Показано 35 из 58 страниц

1 2 ... 33 34 35 36 ... 57 58


О привычке короля врем от времени лично проверять ночную стражу было известно многим в Вальденбурге. Даже Анастази, никогда не обсуждавшая с Лео свою супружескую жизнь, однажды шутливо пожаловалась, что король после таких обходов возвращается усталым и ложится в постель, даже не погревшись у огня; руки его холодны точно лед и пахнут железом.
       Выходит, не так уж дурно он себя чувствует, с тревогой подумал Лео, поспешно вскакивая на ноги и склоняясь перед государем. Точно так же поступил и мальчишка-паж, герцог же лишь наклонился вперед – подняться на ноги у него попросту не было сил.
       – А-а, Торнхельм… Как хорошо, что ты появился здесь именно теперь, мой король! А ты знаешь, я тебе кое-что рассказать хочу, дорогой братец, ты только не перебивай, это очень интересно, о-очень…

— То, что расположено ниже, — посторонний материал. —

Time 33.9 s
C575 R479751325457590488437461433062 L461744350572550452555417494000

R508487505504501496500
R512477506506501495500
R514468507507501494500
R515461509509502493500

       А ведь сболтнет, подумал Лео. Хоть и герцог, а держать язык за зубами не умеет. Да еще скажет как-нибудь так… пошло, некрасиво, что хоть плачь.
       – Я предпочел бы в этот час отдыхать, следуя совету моего лекаря. Однако мне сообщили, что некий человек, по недомыслию или обиде, затеял вредный спор, а, поскольку положение его весьма высокое, мои люди опасаются, что господин не прислушается к их словам, – король оглянулся на своих спутников. Те поспешно склонили головы. – С герцогом я буду говорить позже, а теперь спрашиваю тебя, менестрель – что произошло?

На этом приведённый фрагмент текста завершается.